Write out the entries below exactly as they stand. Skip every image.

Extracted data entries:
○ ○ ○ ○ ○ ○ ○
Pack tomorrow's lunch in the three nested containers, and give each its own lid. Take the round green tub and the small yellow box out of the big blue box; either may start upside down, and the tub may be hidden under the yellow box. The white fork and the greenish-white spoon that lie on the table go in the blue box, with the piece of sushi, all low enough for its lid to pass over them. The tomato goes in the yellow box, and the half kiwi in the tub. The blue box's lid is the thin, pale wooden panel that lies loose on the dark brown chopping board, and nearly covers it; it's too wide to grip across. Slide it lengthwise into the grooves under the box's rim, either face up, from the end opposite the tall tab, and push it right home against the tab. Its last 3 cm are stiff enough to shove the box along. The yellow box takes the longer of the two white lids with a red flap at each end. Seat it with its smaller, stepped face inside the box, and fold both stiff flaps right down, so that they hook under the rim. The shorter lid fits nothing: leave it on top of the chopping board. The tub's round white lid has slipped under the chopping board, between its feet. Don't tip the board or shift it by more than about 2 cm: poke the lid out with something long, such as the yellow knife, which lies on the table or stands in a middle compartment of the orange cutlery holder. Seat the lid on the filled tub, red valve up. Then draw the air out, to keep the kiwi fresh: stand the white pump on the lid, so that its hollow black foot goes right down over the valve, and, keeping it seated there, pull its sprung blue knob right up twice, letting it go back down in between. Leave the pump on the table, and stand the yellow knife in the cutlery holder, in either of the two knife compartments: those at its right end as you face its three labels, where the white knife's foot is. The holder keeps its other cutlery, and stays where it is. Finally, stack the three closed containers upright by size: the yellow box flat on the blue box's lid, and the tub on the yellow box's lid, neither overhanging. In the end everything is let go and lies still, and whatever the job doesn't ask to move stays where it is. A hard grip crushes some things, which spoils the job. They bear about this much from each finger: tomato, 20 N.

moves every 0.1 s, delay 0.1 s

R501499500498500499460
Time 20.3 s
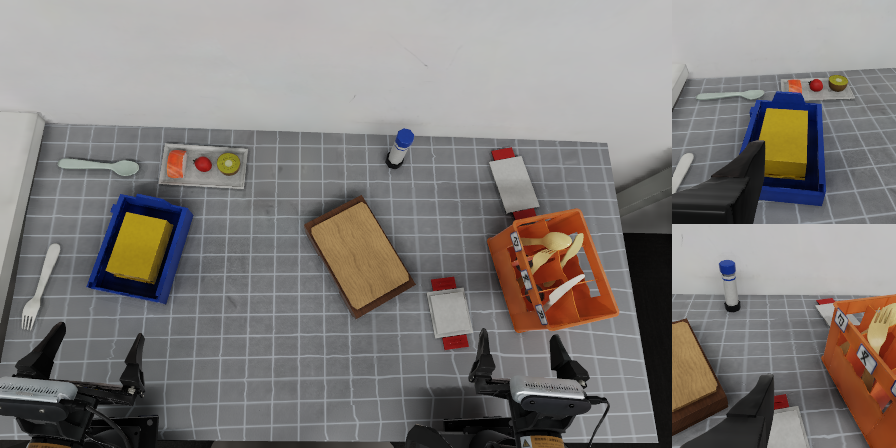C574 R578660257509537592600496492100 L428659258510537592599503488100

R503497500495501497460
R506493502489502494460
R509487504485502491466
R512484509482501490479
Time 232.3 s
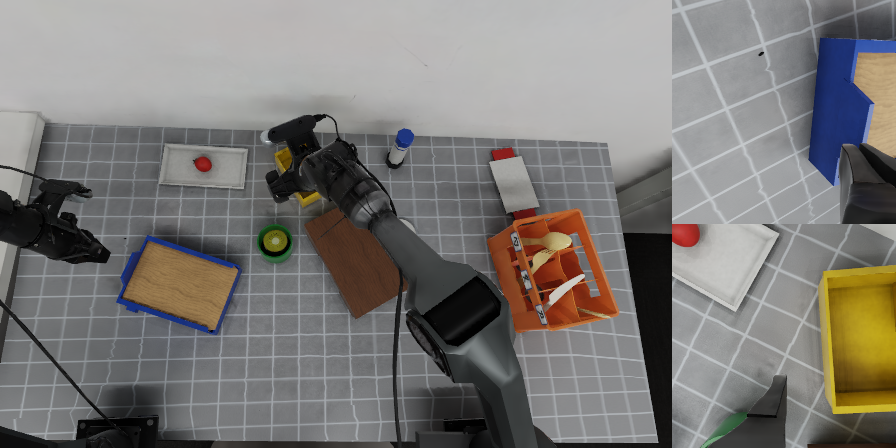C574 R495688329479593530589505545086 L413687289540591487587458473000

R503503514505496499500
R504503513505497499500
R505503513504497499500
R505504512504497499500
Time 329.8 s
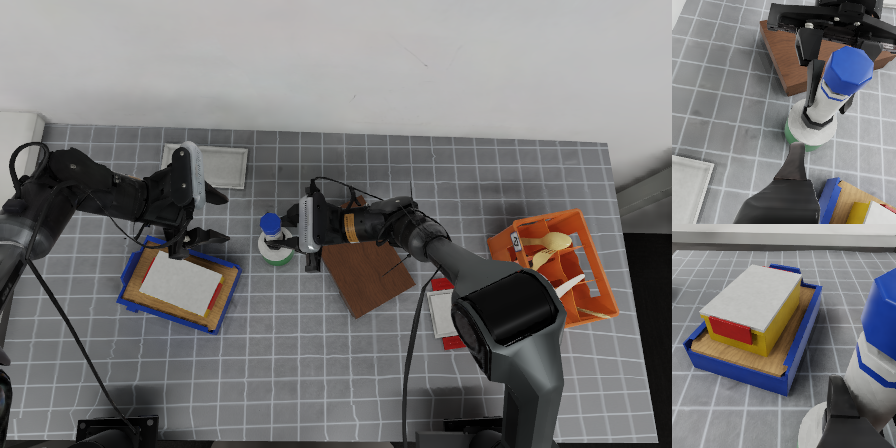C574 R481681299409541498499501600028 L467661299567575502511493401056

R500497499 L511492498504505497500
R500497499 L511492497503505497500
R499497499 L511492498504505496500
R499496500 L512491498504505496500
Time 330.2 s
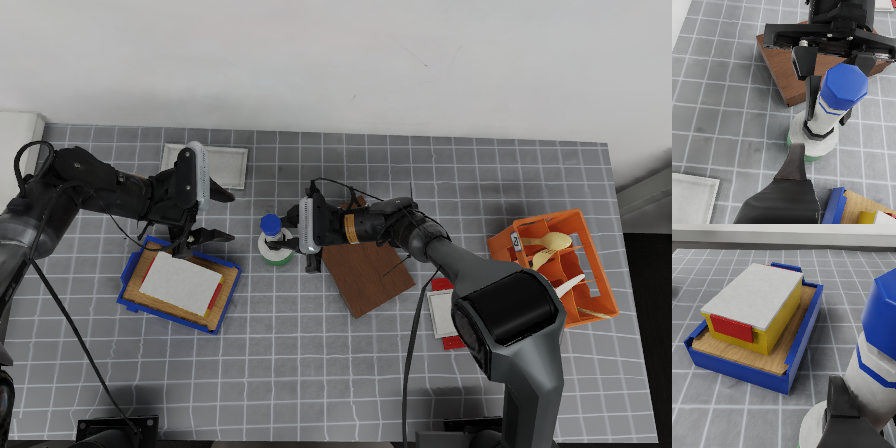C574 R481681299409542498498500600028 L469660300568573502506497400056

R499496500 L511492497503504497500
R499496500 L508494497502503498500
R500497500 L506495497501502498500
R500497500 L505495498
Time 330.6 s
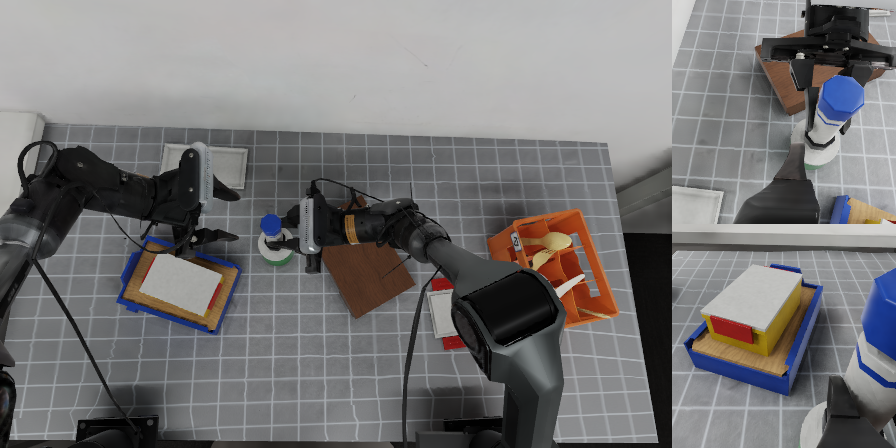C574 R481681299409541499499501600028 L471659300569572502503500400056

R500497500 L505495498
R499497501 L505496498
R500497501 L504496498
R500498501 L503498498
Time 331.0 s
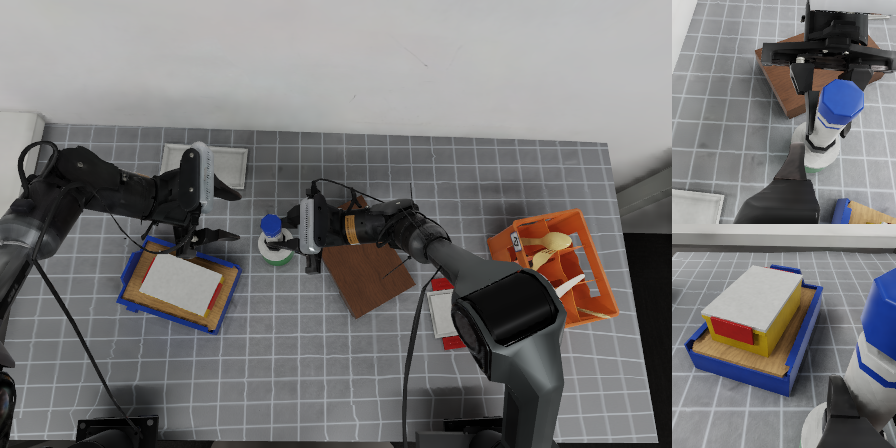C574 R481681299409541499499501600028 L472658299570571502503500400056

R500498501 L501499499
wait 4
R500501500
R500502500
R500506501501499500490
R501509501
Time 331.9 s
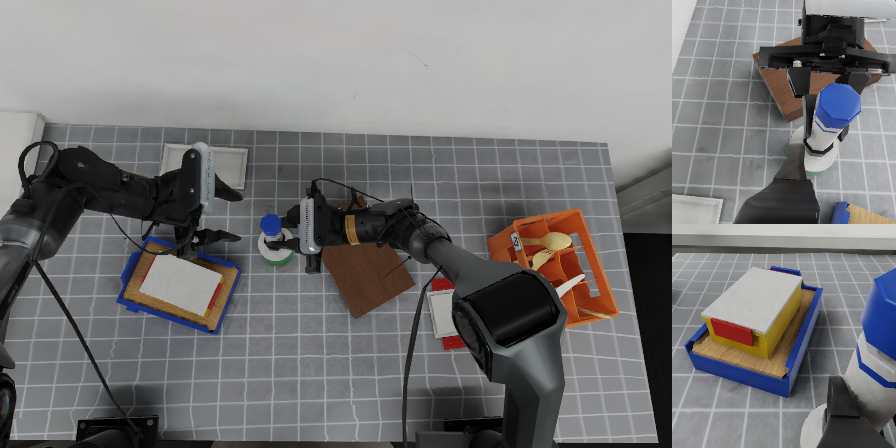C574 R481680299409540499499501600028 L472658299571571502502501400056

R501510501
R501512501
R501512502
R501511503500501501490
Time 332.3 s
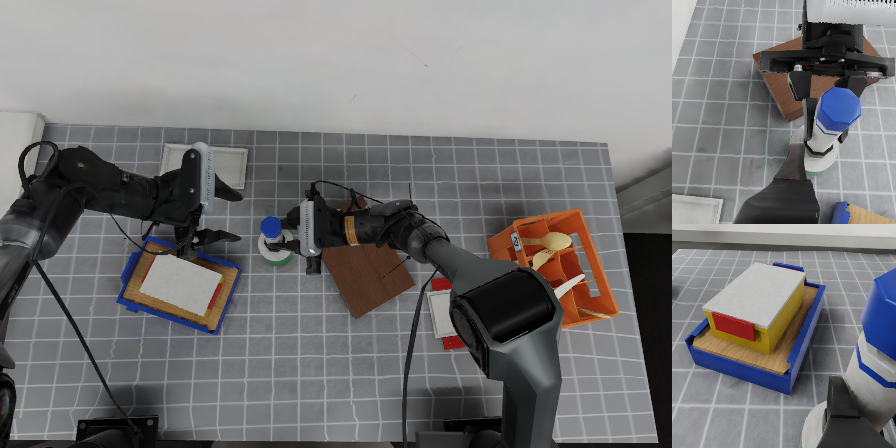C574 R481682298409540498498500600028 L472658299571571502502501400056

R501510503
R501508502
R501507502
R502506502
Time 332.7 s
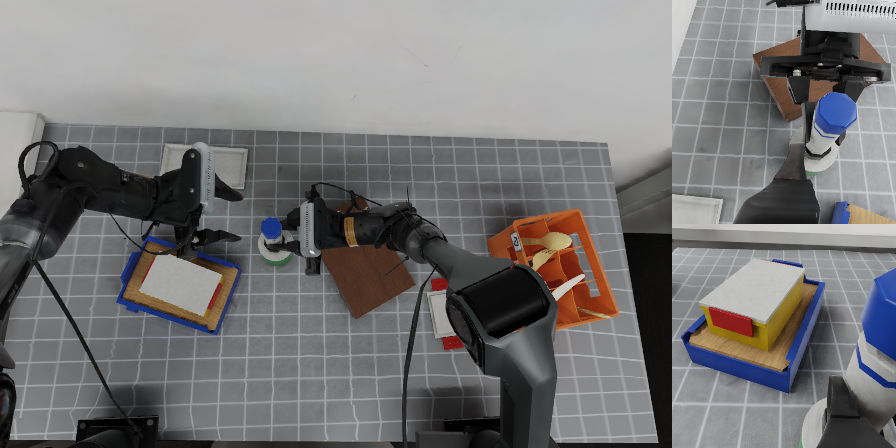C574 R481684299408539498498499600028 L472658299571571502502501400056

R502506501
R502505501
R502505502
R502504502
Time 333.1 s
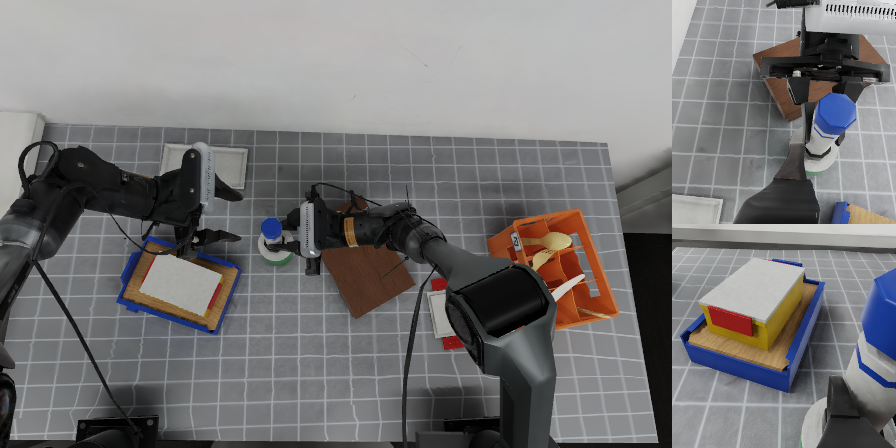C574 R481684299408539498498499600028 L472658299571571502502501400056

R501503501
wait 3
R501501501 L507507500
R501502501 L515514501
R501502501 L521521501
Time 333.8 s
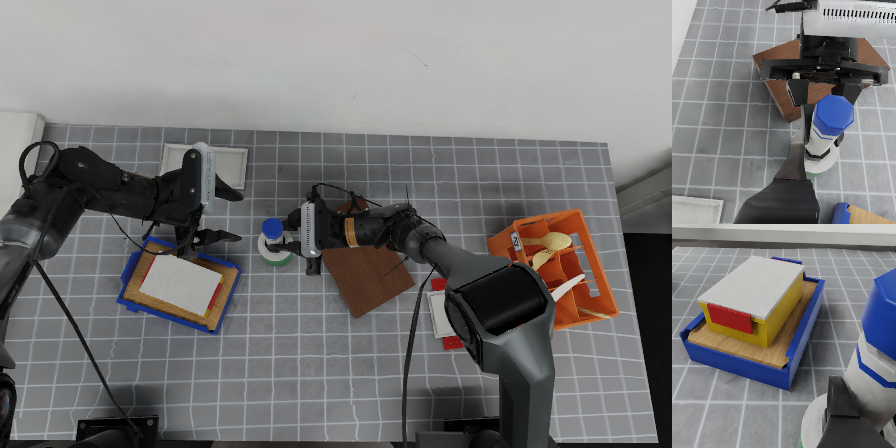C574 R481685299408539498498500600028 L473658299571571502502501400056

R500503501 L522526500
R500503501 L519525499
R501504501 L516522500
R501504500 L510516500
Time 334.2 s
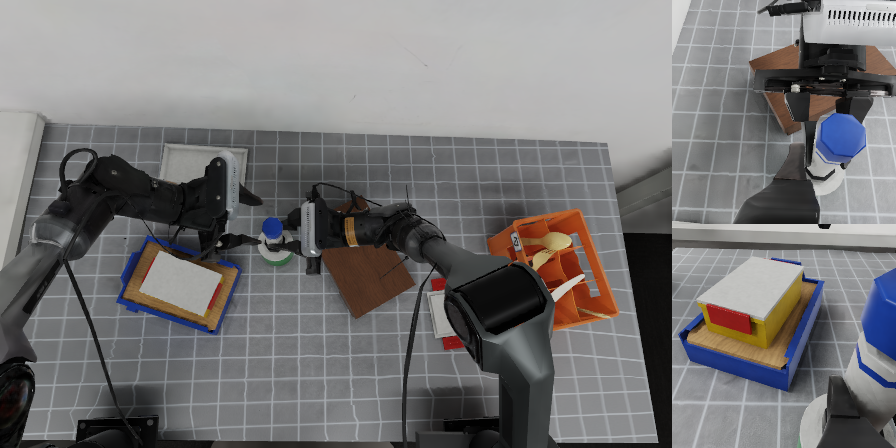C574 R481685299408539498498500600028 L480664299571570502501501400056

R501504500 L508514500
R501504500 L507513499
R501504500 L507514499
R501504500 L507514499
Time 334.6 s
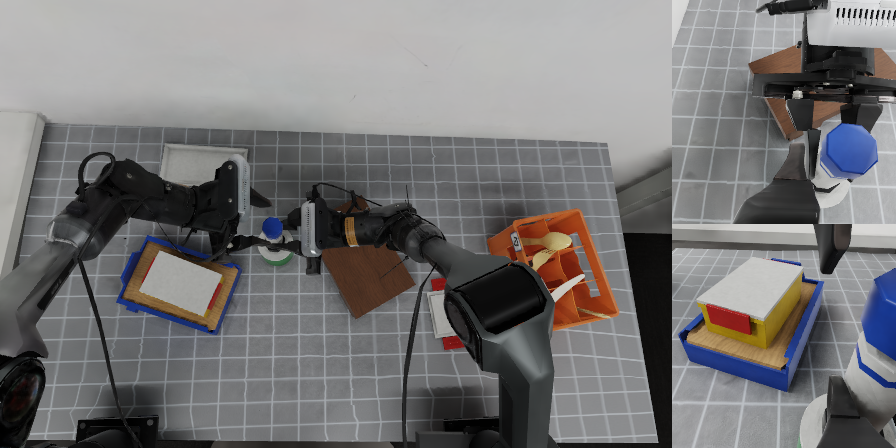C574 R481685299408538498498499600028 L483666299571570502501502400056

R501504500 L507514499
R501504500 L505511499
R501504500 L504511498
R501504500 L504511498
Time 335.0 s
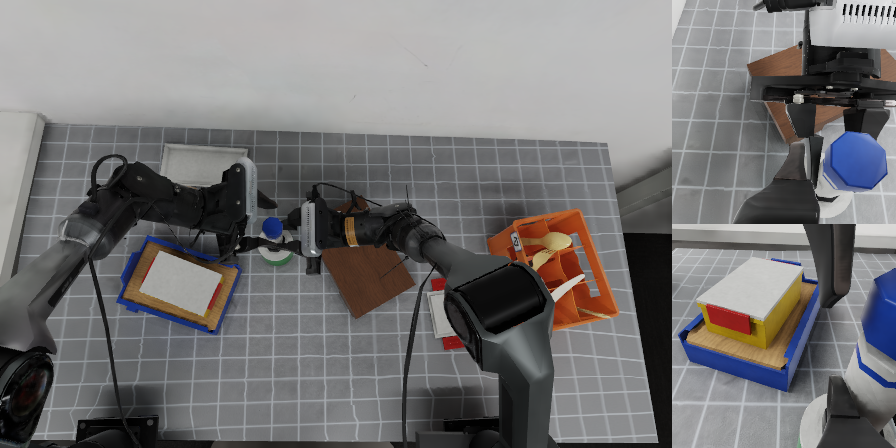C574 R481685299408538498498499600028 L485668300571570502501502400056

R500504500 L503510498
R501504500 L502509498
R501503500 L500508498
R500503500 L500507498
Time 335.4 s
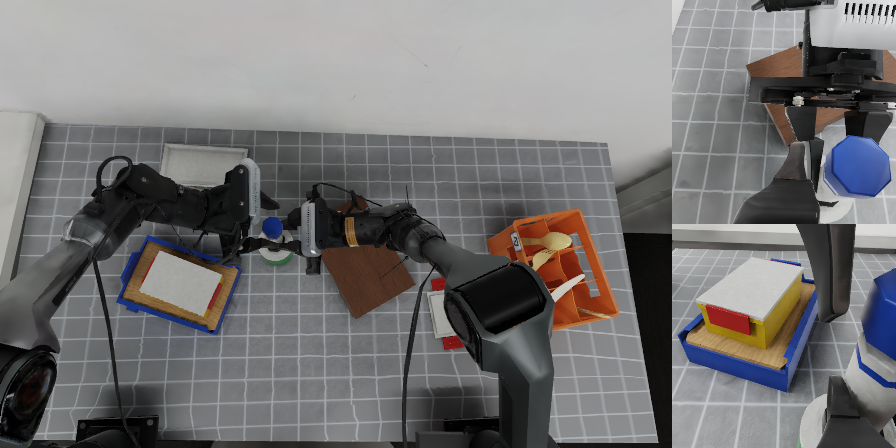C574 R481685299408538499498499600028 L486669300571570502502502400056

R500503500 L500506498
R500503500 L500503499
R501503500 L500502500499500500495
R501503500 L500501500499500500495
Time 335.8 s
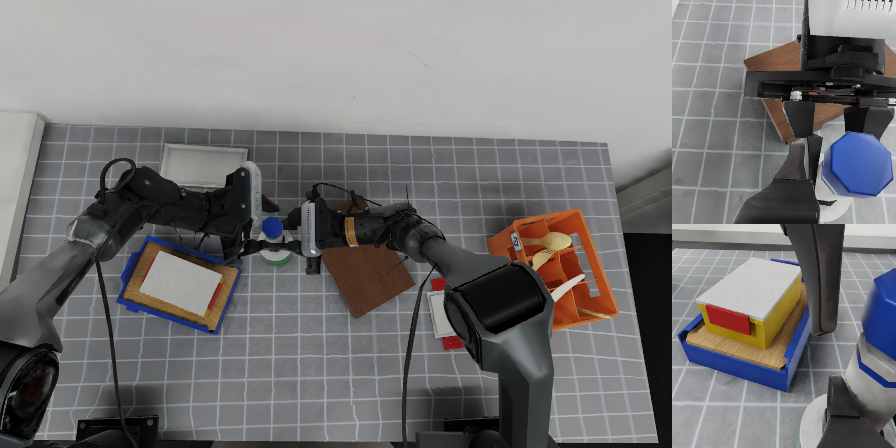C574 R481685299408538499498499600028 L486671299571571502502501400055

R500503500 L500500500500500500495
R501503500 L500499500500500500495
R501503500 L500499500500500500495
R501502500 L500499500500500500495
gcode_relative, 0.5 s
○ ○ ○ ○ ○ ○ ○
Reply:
Pack tomorrow's lunch in the three nested containers, and give each its own lid. Take the round green tub and the small yellow box out of the big blue box; either may start upside down, and the tub may be hidden under the yellow box. The white fork and the greenish-white spoon that lie on the table go in the blue box, with the piece of sushi, all low enough for its lid to pass over them. The tomato goes in the yellow box, and the half kiwi in the tub. The blue box's lid is the thin, pale wooden panel that lies loose on the dark brown chopping board, and nearly covers it; it's too wide to grip across. Slide it lengthwise into the grooves under the box's rim, either face up, from the end opposite the tall tab, and push it right home against the tab. Its last 3 cm are stiff enough to shove the box along. The yellow box takes the longer of the two white lids with a red flap at each end. Seat it with its smaller, stepped face inside the box, and fold both stiff flaps right down, so that they hook under the rim. The shorter lid fits nothing: leave it on top of the chopping board. The tub's round white lid has slipped under the chopping board, between its feet. Don't tip the board or shift it by more than about 2 cm: poke the lid out with something long, such as the yellow knife, which lies on the table or stands in a middle compartment of the orange cutlery holder. Seat the lid on the filled tub, red valve up. Then draw the air out, to keep the kiwi fresh: stand the white pump on the lid, so that its hollow black foot goes right down over the valve, and, keeping it seated there, pull its sprung blue knob right up twice, letting it go back down in between. Leave the pump on the table, and stand the yellow knife in the cutlery holder, in either of the two knife compartments: those at its right end as you face its three labels, where the white knife's foot is. The holder keeps its other cutlery, and stays where it is. Finally, stack the three closed containers upright by size: the yellow box flat on the blue box's lid, and the tub on the yellow box's lid, neither overhanging. In the end everything is let go and lies still, and whatever the job doesn't ask to move stays where it is. A hard grip crushes some things, which spoils the job. They bear about this much from each finger: tomato, 20 N.

moves every 0.1 s, delay 0.1 s

R501499500498500499460
Time 20.3 s
C574 R578660257509537592600496492100 L428659258510537592599503488100

R503497500495501497460
R506493502489502494460
R509487504485502491466
R512484509482501490479
Time 232.3 s
C574 R495688329479593530589505545086 L413687289540591487587458473000

R503503514505496499500
R504503513505497499500
R505503513504497499500
R505504512504497499500
Time 329.8 s
C574 R481681299409541498499501600028 L467661299567575502511493401056

R500497499 L511492498504505497500
R500497499 L511492497503505497500
R499497499 L511492498504505496500
R499496500 L512491498504505496500
Time 330.2 s
C574 R481681299409542498498500600028 L469660300568573502506497400056

R499496500 L511492497503504497500
R499496500 L508494497502503498500
R500497500 L506495497501502498500
R500497500 L505495498
Time 330.6 s
C574 R481681299409541499499501600028 L471659300569572502503500400056

R500497500 L505495498
R499497501 L505496498
R500497501 L504496498
R500498501 L503498498
Time 331.0 s
C574 R481681299409541499499501600028 L472658299570571502503500400056

R500498501 L501499499
wait 4
R500501500
R500502500
R500506501501499500490
R501509501
Time 331.9 s
C574 R481680299409540499499501600028 L472658299571571502502501400056

R501510501
R501512501
R501512502
R501511503500501501490
Time 332.3 s
C574 R481682298409540498498500600028 L472658299571571502502501400056

R501510503
R501508502
R501507502
R502506502
Time 332.7 s
C574 R481684299408539498498499600028 L472658299571571502502501400056

R502506501
R502505501
R502505502
R502504502
Time 333.1 s
C574 R481684299408539498498499600028 L472658299571571502502501400056

R501503501
wait 3
R501501501 L507507500
R501502501 L515514501
R501502501 L521521501
Time 333.8 s
C574 R481685299408539498498500600028 L473658299571571502502501400056

R500503501 L522526500
R500503501 L519525499
R501504501 L516522500
R501504500 L510516500
Time 334.2 s
C574 R481685299408539498498500600028 L480664299571570502501501400056

R501504500 L508514500
R501504500 L507513499
R501504500 L507514499
R501504500 L507514499
Time 334.6 s
C574 R481685299408538498498499600028 L483666299571570502501502400056

R501504500 L507514499
R501504500 L505511499
R501504500 L504511498
R501504500 L504511498
Time 335.0 s
C574 R481685299408538498498499600028 L485668300571570502501502400056

R500504500 L503510498
R501504500 L502509498
R501503500 L500508498
R500503500 L500507498
Time 335.4 s
C574 R481685299408538499498499600028 L486669300571570502502502400056

R500503500 L500506498
R500503500 L500503499
R501503500 L500502500499500500495
R501503500 L500501500499500500495
Time 335.8 s
C574 R481685299408538499498499600028 L486671299571571502502501400055

R500503500 L500500500500500500495
R501503500 L500499500500500500495
R501503500 L500499500500500500495
R501502500 L500499500500500500495
gcode_relative, 0.5 s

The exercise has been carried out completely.